The library essentially builds on top of the metadata generated by dbt-core and are stored in the target/manifest.json file in your dbt project directory.

Domain Requirements

  • Every dbt project, when compiled, will generate a metadata file under <dbt-project-dir>/target/manifest.json
  • The manifest file contains information about the interdependencies of the project's data models
  • dbt-airflow aims to extract these dependencies such that every dbt entity (snapshot, model, test and seed) has its own task in a Airflow DAG while entity dependencies are persisted
  • Snapshots are never an upstream dependency of any task
  • The creation of snpashots on seeds does not make sense, and thus not handled not even sure if this is even possible on dbt side)
  • Models may have tests
  • Snapshots may have tests
  • Seeds may have tests

Installation

The package is available on PyPI and can be installed through pip:

pip install dbt-airflow

dbt needs to connect to your target environment (database, warehouse etc.) and in order to do so, it makes use of different adapters, each dedicated to a different technology (such as Postgres or BigQuery). Therefore, before running dbt-airflow you also need to ensure that the required adapter(s) are installed in your environment.

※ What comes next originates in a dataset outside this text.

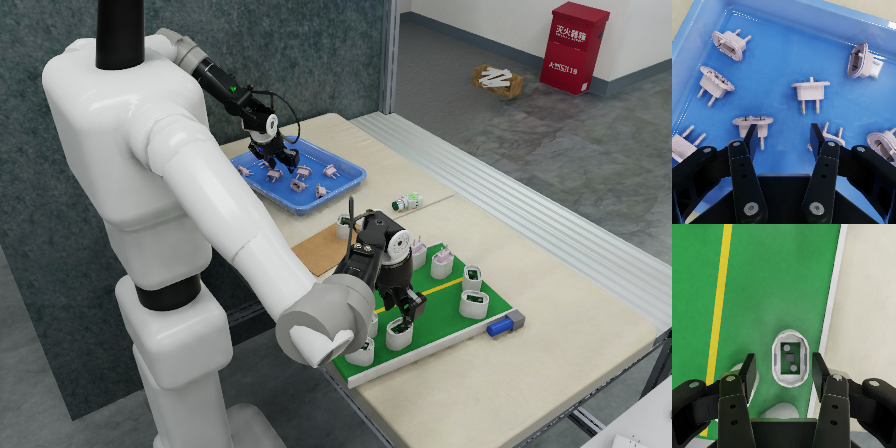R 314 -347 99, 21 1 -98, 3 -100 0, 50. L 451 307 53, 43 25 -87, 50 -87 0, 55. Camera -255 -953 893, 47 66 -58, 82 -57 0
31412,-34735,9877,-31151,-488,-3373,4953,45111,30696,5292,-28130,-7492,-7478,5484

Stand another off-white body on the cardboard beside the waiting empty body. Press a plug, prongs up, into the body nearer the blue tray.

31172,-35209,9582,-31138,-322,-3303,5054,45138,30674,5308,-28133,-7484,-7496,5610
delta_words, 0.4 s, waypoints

For the full list of available adapters please refer to the official dbt documentation.


Usage

dbt-airflow can be used either as a normal Python package, or through the command line interface.

Given that there are possibly many different ways for deploying Airflow and automating different aspects of data workflows that involve Airflow, dbt and potentially other tools as well, we wanted to offer more flexibility by providing different approaches for using dbt-airflow.

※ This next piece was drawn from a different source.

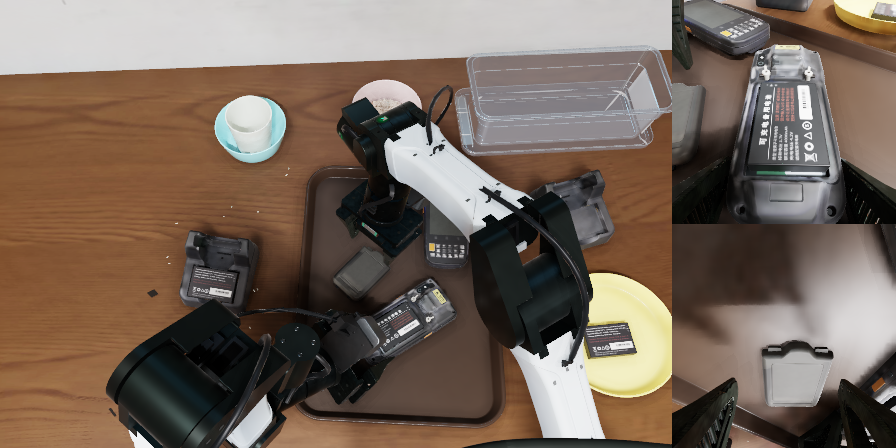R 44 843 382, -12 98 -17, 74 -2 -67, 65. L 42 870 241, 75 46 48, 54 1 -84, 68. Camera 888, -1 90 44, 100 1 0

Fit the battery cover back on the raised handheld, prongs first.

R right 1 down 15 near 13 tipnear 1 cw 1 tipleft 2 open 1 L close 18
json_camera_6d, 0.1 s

Building an Airflow DAG using dbt-airflow

from datetime import datetime
from pathlib import Path

from airflow import DAG
from airflow.operators.python import PythonOperator
from airflow.operators.dummy import DummyOperator

from dbt_airflow.core.task_group import DbtTaskGroup
from dbt_airflow.core.task import ExtraTask


with DAG(
    dag_id='test_dag',
    start_date=datetime(2021, 1, 1),
    catchup=False,
    tags=['example'],
) as dag:

    extra_tasks = [
        ExtraTask(
            task_id='test_task',
            operator=PythonOperator,
            operator_args={
                'python_callable': lambda: print('Hello world'),
            },
            upstream_task_ids={
                'model.example_dbt_project.int_customers_per_store',
                'model.example_dbt_project.int_revenue_by_date'
            }
        ),
        ExtraTask(
            task_id='another_test_task',
            operator=PythonOperator,
            operator_args={
                'python_callable': lambda: print('Hello world 2!'),
            },
            upstream_task_ids={
                'test.example_dbt_project.int_customers_per_store',
            },
            downstream_task_ids={
                'snapshot.example_dbt_project.int_customers_per_store_snapshot',
            }
        ),
        ExtraTask(
            task_id='test_task_3',
            operator=PythonOperator,
            operator_args={
                'python_callable': lambda: print('Hello world 3!'),
            },
            downstream_task_ids={
                'snapshot.example_dbt_project.int_customers_per_store_snapshot',
            },
            upstream_task_ids={
                'model.example_dbt_project.int_revenue_by_date',
            },
        )
    ]

    t1 = DummyOperator(task_id='dummy_1')
    t2 = DummyOperator(task_id='dummy_2')

    tg = DbtTaskGroup(
        group_id='dbt-company',
        dbt_manifest_path=Path('/opt/airflow/example_dbt_project/target/manifest.json'),
        dbt_target='dev',
        dbt_project_path=Path('/opt/airflow/example_dbt_project/'),
        dbt_profile_path=Path('/opt/airflow/example_dbt_project/profiles'),
        extra_tasks=extra_tasks,
        create_sub_task_groups=True,
    )

    t1 >> tg >> t2

Contributing

If you would like to contribute to dbt-airflow project, you will essentially need to follow the steps outlined below:

  1. Create a fork of the repository
  2. Set up the development environment on your local machine (see the detailed guide below)
  3. Write and test your contribution
  4. Create a Pull Request

Setting up your local development environment

TO BE FINALISED

docker-compose build

docker-compose up

# Access postgres db (changed to port 5433 given that we have an additional postgres instance for Airflow itsefl)
docker ps  # get the container id of postgres-sakila
docker exec -it <container-id> /bin/bash
psql -U postgres -p 5433 
# Install poetry
pip install poetry

# Install dependencies in poetry venv
poetry install 

# Run tests
poetry run tests -rP -vv

# Run specific test(s)
poetry run tests -k "test_name_or_prefix" -rP -vv

Project details


Download files

Download the file for your platform. If you're not sure which to choose, learn more about installing packages.

Source Distribution

dbt_airflow-0.1.0.tar.gz (11.0 kB view details)

Uploaded Source

Built Distribution

If you're not sure about the file name format, learn more about wheel file names.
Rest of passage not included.